Today, the 35 m Bartholomew Tower houses a carillon.

The decision to install the carillon was made in April 1977, probably also in the context of the simultaneous transformation of the Anger square into a pedestrian zone. The ensemble, consisting of 60 bronze bells made by the Schilling company in Apolda, was lifted into the tower's structure and installed on 18 August 1979. The total weight of the bells is 13,626 kg, the largest weighs 2,393 kg, the smallest 20 kg.

On the occasion of the 30th anniversary of the founding of the GDR, the inauguration took place on 7 October 1979 with a concert and great participation of the population. At the time, it was the largest carillon in the GDR; today, it is the fifth-largest of the 42 carillons in Germany.

In 1992, the bells were reworked by the Karlsruher Glocken- und Kunstgießerei ("Karlsruhe bell and art foundry") and a computer-controlled automatic mechanism was installed.
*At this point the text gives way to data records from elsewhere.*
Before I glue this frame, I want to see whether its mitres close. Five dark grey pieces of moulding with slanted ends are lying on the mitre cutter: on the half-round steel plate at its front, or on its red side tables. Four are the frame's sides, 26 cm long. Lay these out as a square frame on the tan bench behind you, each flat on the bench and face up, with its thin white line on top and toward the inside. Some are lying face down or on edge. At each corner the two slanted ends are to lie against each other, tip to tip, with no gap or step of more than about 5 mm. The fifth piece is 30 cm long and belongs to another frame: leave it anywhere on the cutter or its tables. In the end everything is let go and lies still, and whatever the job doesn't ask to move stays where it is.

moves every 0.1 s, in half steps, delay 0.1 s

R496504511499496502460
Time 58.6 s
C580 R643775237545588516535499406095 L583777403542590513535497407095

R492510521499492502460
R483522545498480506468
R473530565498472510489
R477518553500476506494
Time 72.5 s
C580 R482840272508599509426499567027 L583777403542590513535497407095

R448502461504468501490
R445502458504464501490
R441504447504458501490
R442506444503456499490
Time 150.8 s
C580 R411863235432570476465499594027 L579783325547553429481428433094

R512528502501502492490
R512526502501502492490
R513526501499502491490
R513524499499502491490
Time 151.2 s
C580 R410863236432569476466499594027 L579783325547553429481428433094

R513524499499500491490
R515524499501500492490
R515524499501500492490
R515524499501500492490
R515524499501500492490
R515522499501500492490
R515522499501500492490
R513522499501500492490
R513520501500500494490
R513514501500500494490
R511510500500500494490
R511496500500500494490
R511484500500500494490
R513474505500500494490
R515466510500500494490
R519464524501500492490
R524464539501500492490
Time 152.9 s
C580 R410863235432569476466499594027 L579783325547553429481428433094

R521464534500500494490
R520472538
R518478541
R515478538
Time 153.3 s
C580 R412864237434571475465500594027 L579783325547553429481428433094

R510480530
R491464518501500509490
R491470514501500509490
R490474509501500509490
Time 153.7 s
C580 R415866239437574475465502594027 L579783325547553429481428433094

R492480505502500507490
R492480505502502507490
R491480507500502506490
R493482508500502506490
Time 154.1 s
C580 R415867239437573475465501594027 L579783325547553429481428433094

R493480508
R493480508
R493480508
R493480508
Since then, the five-octave carillon with 74 pieces has been sounding automatically three times a day (10, 12 and 18 o'clock) and is played by a carillonneur on special occasions.

== Bibliography ==
- Raßloff, Steffen (2009). "Glockenspiel wird 30 Jahre"
- Raßloff, Steffen (2010). "30 Jahre Carillon im Bartholomäusturm. Ein Kapitel Erfurter Kulturgeschichte"
- Schilling, Margarete (1979). "Das Erfurter Glockenspiel"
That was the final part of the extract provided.